Tax Court Rules, 15-2, the IRS Must Comply with Basic Administrative Law

Complying with the Internal Revenue Code and all the regulations the Treasury Department passes is hard enough for taxpayers, as they amount to thousands of pages of ambiguous rules and provisions. Making matters worse, the IRS unilaterally publishes guidance documents on its website every year that substantively change some of these rules without any input from Congress or taxpayers.
 
The IRS then uses this informal guidance against taxpayers during audits—despite the lack of Administrative Procedure Act (APA) and due process compliance in writing them. Thankfully, the Tax Court just made it more difficult for the IRS to enforce such pronouncements against taxpayers in a recent decision.
 
The case Green Valley Investors, LLC v. Commissioner concerned the applicability of a notice document the IRS issued in a conservation easement case. Conservation easements are transactions that allow taxpayers to limit the use of their land in exchange for charity tax deductions. Internal Revenue Code section 6707A requires taxpayers to disclose certain “reportable transactions” like conservation easements to the IRS or face stiff penalties.
 
The problem is that neither the statute nor regulations define “reportable transaction.” Instead, the IRS unilaterally publishes notices on its website that list certain transactions that the IRS believes are prone to abuse and require taxpayer disclosure. These notices do not go through APA notice-and-comment that every other federal regulation goes through. If taxpayers cannot find the ad hoc guidance document covering their situation, and fail to disclose the transaction, they are hit with a minimum $10,000 penalty. There are no defenses (such as good faith reliance on a professional advisor) taxpayers can use to avoid this penalty.
 
Green Valley involves such a 2017 IRS informal guidance document. The IRS published a notice listing the type of conservation easement the taxpayer used in this case as a “reportable transaction.” But the conservation easement in the case was created before the 2017 notice. Nonetheless, the IRS imposed major penalties on the taxpayer, who challenged the assessment as violating the APA because the IRS did not go through the proper steps in making a substantive tax rule.
 
In a rare opinion made by the full Tax Court, the IRS lost.
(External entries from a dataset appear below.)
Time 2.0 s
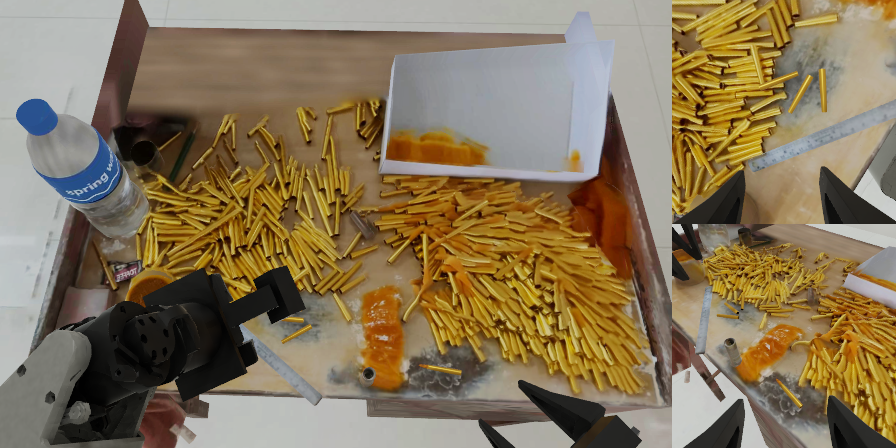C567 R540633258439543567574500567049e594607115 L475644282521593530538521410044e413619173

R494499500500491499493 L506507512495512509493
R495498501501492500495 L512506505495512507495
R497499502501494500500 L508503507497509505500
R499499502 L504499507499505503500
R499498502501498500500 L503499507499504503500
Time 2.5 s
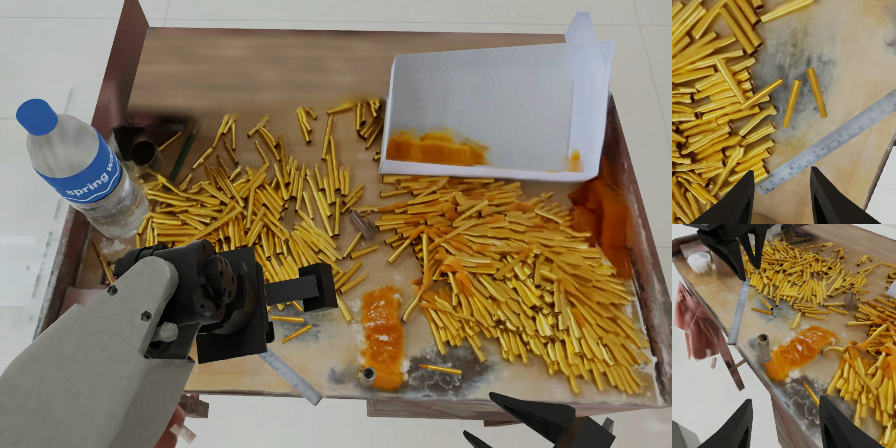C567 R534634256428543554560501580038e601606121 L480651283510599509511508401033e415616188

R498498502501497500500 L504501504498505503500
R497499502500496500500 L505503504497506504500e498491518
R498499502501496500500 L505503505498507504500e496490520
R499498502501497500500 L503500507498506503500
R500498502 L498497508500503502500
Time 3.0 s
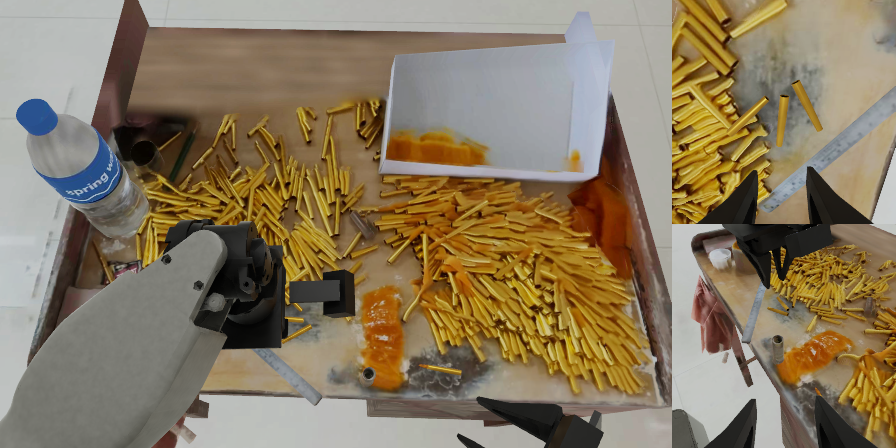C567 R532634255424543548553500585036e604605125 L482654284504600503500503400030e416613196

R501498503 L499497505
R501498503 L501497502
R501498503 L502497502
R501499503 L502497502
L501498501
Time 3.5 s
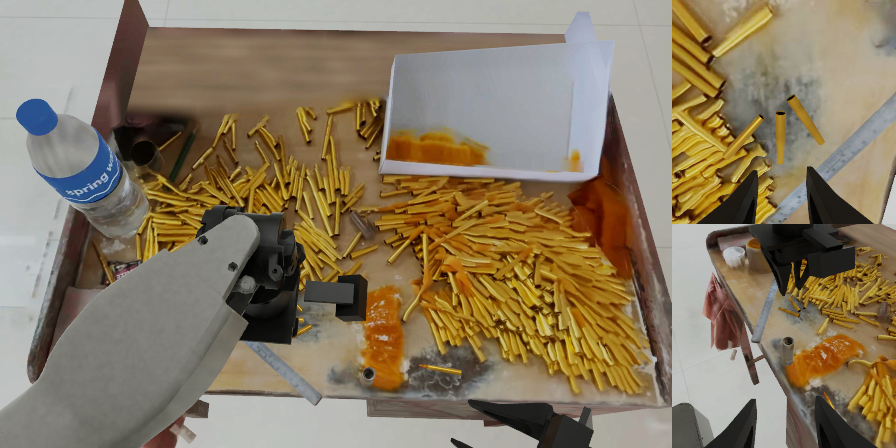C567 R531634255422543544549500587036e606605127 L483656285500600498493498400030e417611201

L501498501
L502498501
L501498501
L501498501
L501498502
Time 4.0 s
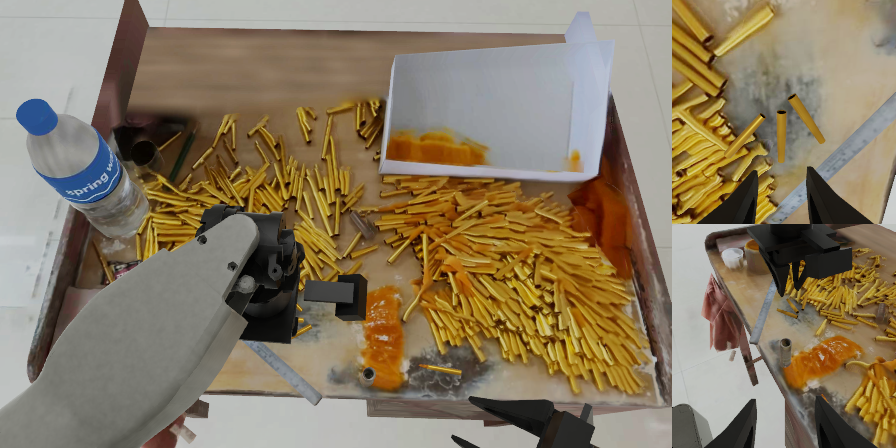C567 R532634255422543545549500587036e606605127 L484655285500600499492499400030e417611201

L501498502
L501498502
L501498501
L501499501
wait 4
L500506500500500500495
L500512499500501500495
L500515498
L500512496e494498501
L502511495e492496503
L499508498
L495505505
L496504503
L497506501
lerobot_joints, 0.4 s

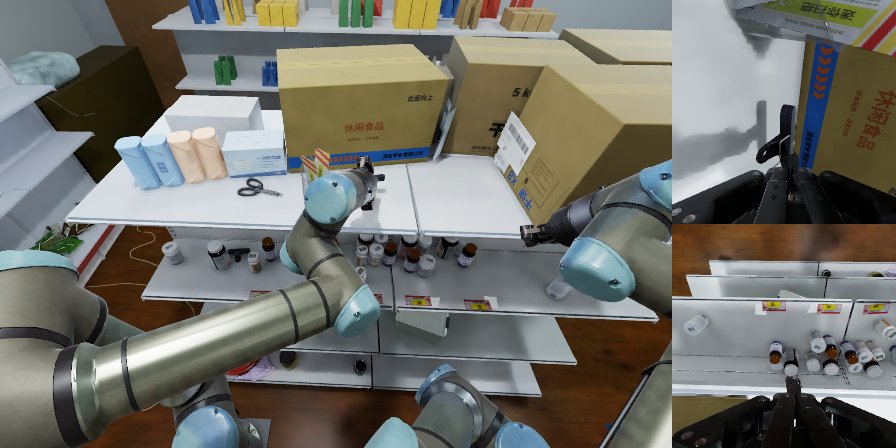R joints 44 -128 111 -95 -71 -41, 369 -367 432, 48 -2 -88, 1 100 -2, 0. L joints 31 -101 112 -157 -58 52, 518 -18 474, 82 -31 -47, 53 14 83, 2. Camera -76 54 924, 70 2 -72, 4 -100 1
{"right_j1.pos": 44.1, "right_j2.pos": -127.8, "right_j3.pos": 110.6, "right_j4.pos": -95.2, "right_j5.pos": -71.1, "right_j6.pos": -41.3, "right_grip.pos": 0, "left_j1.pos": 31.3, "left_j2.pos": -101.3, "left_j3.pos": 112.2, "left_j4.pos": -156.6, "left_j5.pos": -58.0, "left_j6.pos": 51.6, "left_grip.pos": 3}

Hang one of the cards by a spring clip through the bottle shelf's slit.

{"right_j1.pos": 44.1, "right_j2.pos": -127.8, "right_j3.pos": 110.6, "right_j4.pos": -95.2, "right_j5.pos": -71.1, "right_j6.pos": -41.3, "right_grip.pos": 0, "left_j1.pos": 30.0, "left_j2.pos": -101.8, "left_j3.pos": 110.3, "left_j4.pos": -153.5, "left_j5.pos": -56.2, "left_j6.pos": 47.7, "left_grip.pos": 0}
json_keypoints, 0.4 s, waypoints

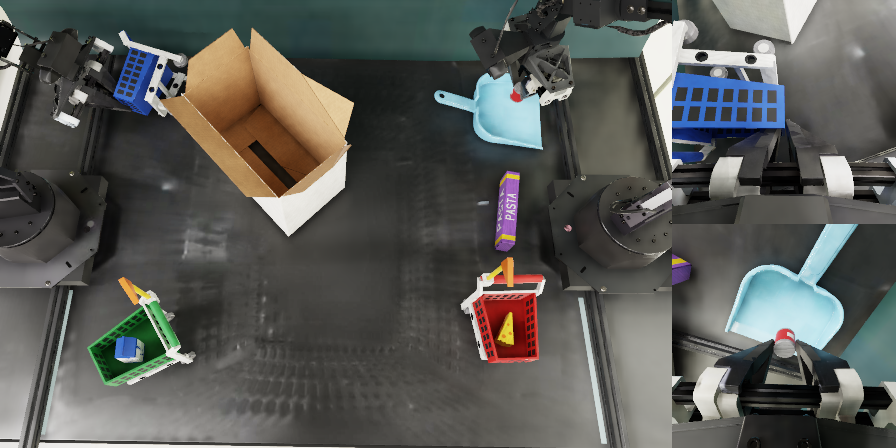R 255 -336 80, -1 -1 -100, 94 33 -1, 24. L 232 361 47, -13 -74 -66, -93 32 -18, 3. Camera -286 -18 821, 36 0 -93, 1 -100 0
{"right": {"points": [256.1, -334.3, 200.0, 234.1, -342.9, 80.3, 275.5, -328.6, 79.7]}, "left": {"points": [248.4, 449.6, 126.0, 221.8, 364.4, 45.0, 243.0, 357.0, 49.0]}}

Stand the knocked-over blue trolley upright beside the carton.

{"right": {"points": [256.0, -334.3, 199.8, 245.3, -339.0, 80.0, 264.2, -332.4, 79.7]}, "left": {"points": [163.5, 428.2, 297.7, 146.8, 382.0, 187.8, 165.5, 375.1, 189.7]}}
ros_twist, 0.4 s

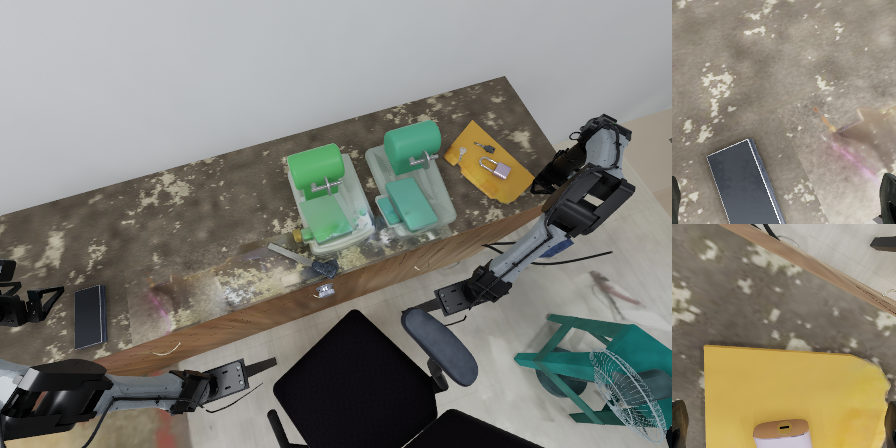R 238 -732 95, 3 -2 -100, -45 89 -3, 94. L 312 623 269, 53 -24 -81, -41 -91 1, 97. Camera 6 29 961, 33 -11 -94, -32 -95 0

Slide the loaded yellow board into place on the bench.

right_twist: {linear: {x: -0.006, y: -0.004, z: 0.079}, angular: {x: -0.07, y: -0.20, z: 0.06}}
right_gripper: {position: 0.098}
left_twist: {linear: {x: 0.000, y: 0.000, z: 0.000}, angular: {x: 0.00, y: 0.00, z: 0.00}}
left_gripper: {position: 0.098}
In the 15-2 decision, the Court found that the IRS notice listing this easement as a reportable transaction was a substantive tax rule subject to full APA notice-and-comment rulemaking. Notice-and-comment rulemaking allows taxpayers to comment on the substance, unfairness, and complexities of the rule and forces the IRS to give an adequate response to legitimate taxpayer concerns before issuing a regulation that has the force of law.
 
This opinion is one of the most consequential from the Tax Court in recent memory. Its logic could strike down all IRS notices that make substantive changes to the tax code but do not go through notice-and-comment. It would return tax rulemaking to the APA process mandated by Congress and allow taxpayers to give input before an IRS rule is made law. The decision could bring much needed transparency and fairness to tax enforcement. In the upcoming months and years, we will see how consequential this decision will be.
 
This loss is just one in a string of crucial judicial decisions that have gone against the IRS for blatantly violating procedural requirements. It is long overdue to bring tax rulemaking back to transparency and allow taxpayers to give their input on the rules under which they must comply. It is likely that the government will appeal this decision to the United States Court of Appeals for the Fourth Circuit based in Richmond, Virginia. NTUF’s Taxpayer Defense Center will be monitoring the appeal.